I must now speak of another sister, Caramel, though I do so with grief. However, there is a skeleton in every fold—I mean to say, a black sheep in every cupboard. She was undeniably beautiful, and had a romantic postcard face. Her figure was perfect. Her intelligence was C 3. In a weak moment she accepted a thinking part in a revue at the “Frivolity,” and her career ended, as might have been expected, in a shocking mésalliance. She married the Marquis of Beanstrite, and has more than once appeared on the back page of the “Daily Mail,” but that is not everything. She never sees anything of me now, and it brings the tears to my eyes when I think what she is missing.

My brothers were all of them sportsmen, but they were seldom at home. They seemed to feel that they were wanted elsewhere, and they generally were. You ask any policeman in the Kentish Town district, mentioning my name, and he will tell you.

There were seventy-three of us all together, of whom eighty-four survive, including myself.
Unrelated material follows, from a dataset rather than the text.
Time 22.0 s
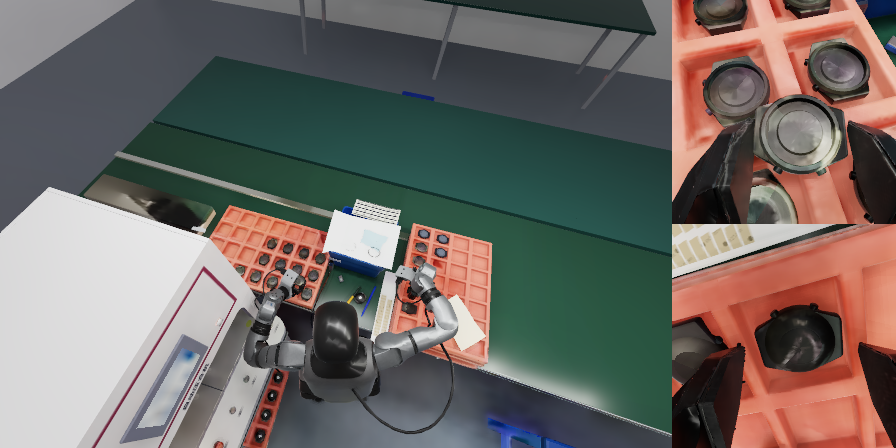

And yet dear papa sometimes seems a little irritable—I wonder why.

My mamma was quite different from my papa. They were not even of the same sex. But that so often happens, don’t you think?

My father had a curious fancy for naming all his sons after subsequent winners of the Derby. No doubt it will be said that this is not always practical; nor is it—the Derby is occasionally won by a gee-gee of the sex which I have myself adopted, and in those cases the name is unsuitable for a boy. But if it could be generally done, it would absolutely preclude any betting on one of our classic races; it would probably also preclude the race. After all, we do have to be moral in the intervals, and reclaim factory-girls in the dinner-hour. But I fear it will never happen—so few men have dear papa’s wonderful foresight.